>>11386
>I take those would end up in pieces after a few shots.
Correct.
>Did it affect what they can produce?
Yes, the industrial knowledge of the building nation was important in regards to what they could produce, Take for example the Japanese and the 40mm Bofors. They
had the designs early on, but they found it impossible to produce in quantity with the Japanese industry.
A little known fact is that the Germans actually had the designs for the US' 5in/38cal DP Gun (and related mounts), the best general purpose DP gun of the war, from day one. At the time (1934-early1936) the US and the Germans were virtually allied and were sharing research. However, the German industry was incapable of producing the complex electronics required to make the US' system work, so the US' gun was useless to them.
>>11457
>The US, Japan and Britain all did a ton of experiments with armed carriers and concluded that anything short of a Lexington was totally fucked in a gunfight, even against a small CL or a few destroyers.

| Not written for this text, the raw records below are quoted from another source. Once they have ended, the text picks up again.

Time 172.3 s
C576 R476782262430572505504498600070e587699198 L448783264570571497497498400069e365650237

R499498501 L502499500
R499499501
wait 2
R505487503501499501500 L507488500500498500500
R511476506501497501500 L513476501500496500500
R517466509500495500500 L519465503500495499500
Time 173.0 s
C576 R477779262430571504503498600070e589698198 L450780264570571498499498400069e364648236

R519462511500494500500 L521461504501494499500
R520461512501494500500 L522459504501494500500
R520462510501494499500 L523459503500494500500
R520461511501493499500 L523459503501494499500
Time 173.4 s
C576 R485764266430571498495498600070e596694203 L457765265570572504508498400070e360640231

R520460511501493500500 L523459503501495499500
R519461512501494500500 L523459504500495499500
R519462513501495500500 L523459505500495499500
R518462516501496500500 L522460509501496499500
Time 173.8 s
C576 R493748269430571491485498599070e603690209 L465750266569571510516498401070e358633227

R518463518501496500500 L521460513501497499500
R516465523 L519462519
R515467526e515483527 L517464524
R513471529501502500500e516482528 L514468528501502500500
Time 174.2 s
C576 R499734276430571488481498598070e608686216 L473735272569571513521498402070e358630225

I'd disagree, given the reports I have read from the time (the US, for example, was critical of
Fleet Carriers' direct defensiveness, but the same report suggested that
Hybrid Cruisers were the way to go for Scout CVs, which indicates they didn't think all Armed Carriers were totally fucked in a gunfight - just the unarmored ones), but even if it was correct, my response would be 'Yes, and?'
What does this have to do with the GERMANS' conclusions? The Germans who did not have access to this testing data and had to come up with their own conclusions via the time honored method of scientific-wild-ass-guesswork.
Certainly with the benefit of hindsight one can say that the direction they took the Graf Zeppelin was incorrect for the tactical/strategic circumstances of the time. But if you're arguing from a position of hindsight, then any surface development for the Kriegsmarine was retarded and they should have focused entirely on submarines; furthermore, any armor on USN Battleships not named USS North Carolina, USS South Dakota, or USS Iowa was pointless.
>The Royal Navy would notice immediately if half the Kriegsmarine sortied all at once
By late 1941 the Royal Navy would notice immediately if so much as a single DKM surface ship left harbor, so I'm not sure what your point is.
> so I don't know where you're getting this whole "commerce-raiding task force" concept from.
The ConOps of the Graf Zeppelin envisioned a BBCV Division of 1 CV, 1 BB, 1 Cruiser (CL or CA), 2-3 DDs, and 1-3 SS' acting in fleet support role. Far less a 'task force' and far more a raiding party, because that's an extremely small division as far as ships go (far too few escorts to pass muster in USN/RN OoBs).
Ships are not designed with future sight of what will happen, they are designed with forward projection. Which is nothing more than wishful thinking with a dose of pessimism. How the Graf Zeppelin was intended to operate has absolutely no bearing on how she would have been operated, just like the Bismarck was designed to operate in proper divisions instead of the historical 2-ships-and-a-boat band she died with.
> In either case, Graf Zeppelin would have entered service alongside the folding-wing BV-155, allowing for an air group of probably ~70 planes with deck parking
You're overestimating a fair bit. By the time the Me-155 (the BV-155 was never to be navalized) was a thing (late 1942), the Graf Zeppelin's prospected aircraft compliment had been reverted back to mostly fighters and a handful of dive bombers, and the fighters were not exactly tiny even with folded wings. Between that and the ship's
limited handling systems, I'd reckon the Graf Zeppelin could have managed a maximum of 52-55 aircraft and no more even with deck parking.
Incidentally, however, deck parking was not something the Germans ever even figured out. Contrary to public perception it was neither obvious nor simple. You had to have designed the carrier to allow it in the first place (due to wind effect throwing the aircraft around when the CV is maneuvering, the lines and placement of the tower and any deck-level batteries have to be taken into consideration). They were making scientific wild ass guesses about it after observing US and RN CVs doing it, but - from all indications given the design of the Graf Zeppelin's superstructure when the Russians sunk her - they got the math wrong.